‘De IS behandelde ons als beesten’

LUIS MUNAR: 'Elke dag werd er iemand uit de cel gehaald. Die zagen we nooit meer terug.' © Belga
Joanie De Rijke
Joanie De Rijke Medewerkster Knack

Vorige maand verdwenen weer drie Spaanse reporters in Syrië. Luis Munar werd in 2013 gevangengenomen door de IS, maar wist te ontsnappen: ‘We waren ervan overtuigd dat we allemaal zouden sterven.’

Luis Munar is een van de weinigen die over zijn ontvoering en gevangenschap wil vertellen. In 2012 besloot hij de toen nog gematigde rebellen te helpen in hun strijd tegen de Syrische president Assad. De voormalige F18-piloot van het Spaanse leger en veiligheidsexpert trok naar de provincie Idlib om zijn militaire kennis te delen met de rebellen. Ruim een jaar later werd hij gevangengenomen door de IS.
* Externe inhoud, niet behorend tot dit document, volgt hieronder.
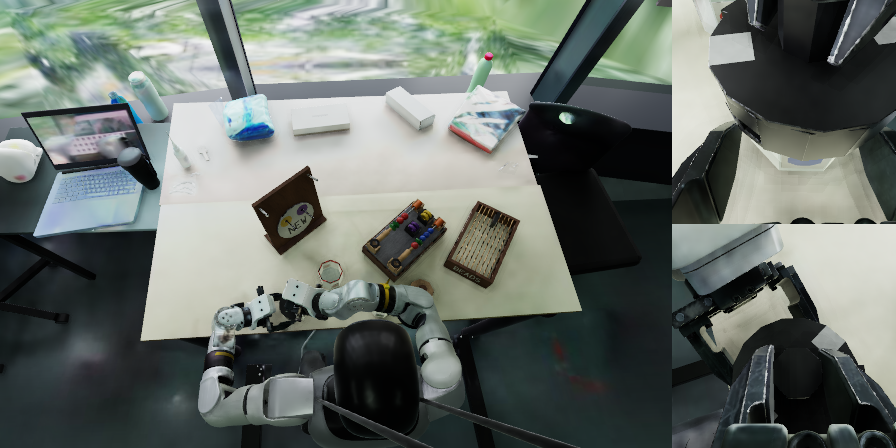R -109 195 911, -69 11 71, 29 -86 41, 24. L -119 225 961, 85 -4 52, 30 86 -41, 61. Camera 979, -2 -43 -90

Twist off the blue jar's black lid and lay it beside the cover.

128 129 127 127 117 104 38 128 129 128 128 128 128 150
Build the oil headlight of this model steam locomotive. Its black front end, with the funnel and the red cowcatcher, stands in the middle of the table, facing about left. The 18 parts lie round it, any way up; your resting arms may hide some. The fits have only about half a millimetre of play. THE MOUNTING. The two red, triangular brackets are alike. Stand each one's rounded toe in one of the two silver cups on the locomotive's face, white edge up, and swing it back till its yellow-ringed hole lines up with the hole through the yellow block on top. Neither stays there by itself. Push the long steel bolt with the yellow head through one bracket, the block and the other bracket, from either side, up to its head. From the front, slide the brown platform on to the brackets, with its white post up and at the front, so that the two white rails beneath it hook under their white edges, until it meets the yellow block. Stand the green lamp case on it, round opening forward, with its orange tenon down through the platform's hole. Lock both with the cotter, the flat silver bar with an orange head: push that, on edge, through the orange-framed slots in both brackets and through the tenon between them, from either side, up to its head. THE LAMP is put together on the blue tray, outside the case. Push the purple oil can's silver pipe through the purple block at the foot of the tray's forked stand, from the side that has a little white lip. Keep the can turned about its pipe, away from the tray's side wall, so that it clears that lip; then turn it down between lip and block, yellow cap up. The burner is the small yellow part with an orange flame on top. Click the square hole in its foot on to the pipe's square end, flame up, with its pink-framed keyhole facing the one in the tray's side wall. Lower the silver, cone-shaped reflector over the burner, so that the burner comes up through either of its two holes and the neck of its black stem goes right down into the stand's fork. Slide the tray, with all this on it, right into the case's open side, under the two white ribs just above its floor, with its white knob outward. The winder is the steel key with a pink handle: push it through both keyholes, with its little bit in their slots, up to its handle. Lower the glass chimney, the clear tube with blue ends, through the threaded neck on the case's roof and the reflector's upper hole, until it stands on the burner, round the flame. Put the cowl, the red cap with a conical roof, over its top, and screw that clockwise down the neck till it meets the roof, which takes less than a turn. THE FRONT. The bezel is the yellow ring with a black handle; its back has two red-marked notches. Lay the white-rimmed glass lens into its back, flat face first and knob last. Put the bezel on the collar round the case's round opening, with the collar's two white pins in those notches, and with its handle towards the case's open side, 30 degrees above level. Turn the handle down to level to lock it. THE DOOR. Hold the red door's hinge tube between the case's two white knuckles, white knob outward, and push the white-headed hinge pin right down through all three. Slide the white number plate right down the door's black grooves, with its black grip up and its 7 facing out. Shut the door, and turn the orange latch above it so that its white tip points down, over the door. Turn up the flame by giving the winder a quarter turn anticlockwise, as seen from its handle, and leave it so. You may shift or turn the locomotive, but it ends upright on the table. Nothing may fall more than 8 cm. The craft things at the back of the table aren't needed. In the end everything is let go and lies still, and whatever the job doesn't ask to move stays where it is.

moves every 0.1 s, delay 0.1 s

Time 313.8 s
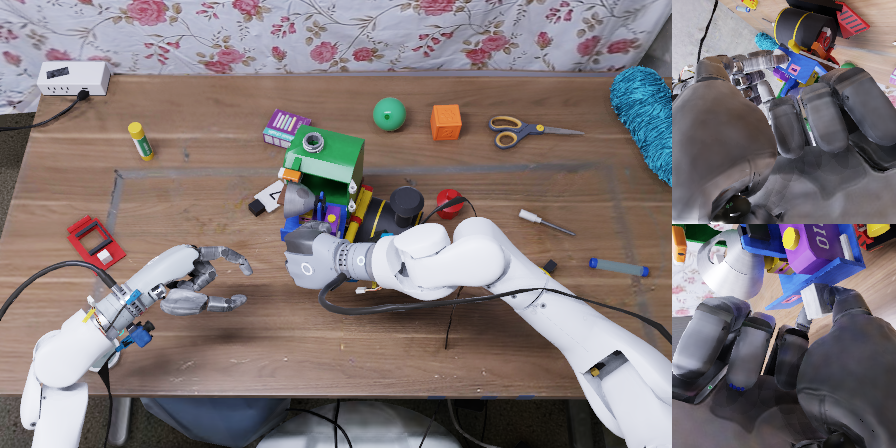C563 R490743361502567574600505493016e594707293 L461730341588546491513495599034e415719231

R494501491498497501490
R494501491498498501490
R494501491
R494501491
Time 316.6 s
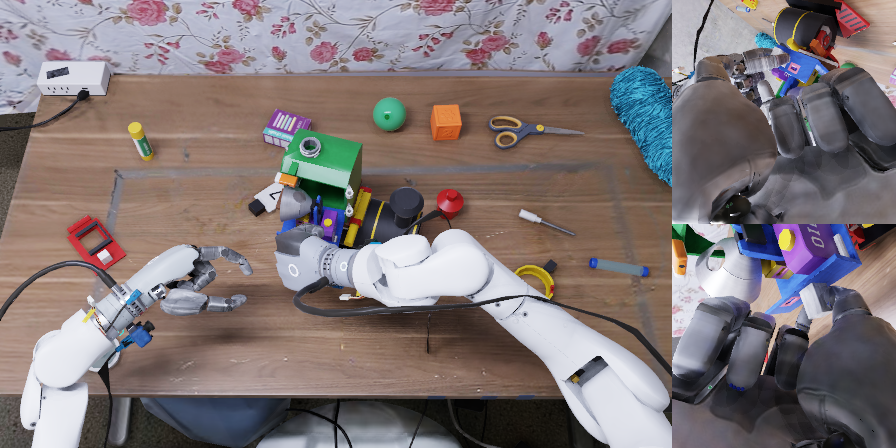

‘Ik ben in 2012 naar Syrië vertrokken omdat ik iets goeds wilde doen’, zegt Munar. ‘Ik zag hoe Syrische jongemannen hun studieboeken verruilden voor een kalasjnikov om te strijden voor hun vrijheid. De meesten hadden geen militaire training, ze raakten gewond of stierven, ze hadden geen enkele kans tegen het professionele Syrische leger. Ik trok naar de Turkse grens waar een Syrische actiegroep me in contact bracht met de rebellen. Ik leerde hun gevechtstechnieken; hoe ze zich tegen sluipschutters konden weren, en hoe ze gevechtsvliegtuigen konden neerschieten.’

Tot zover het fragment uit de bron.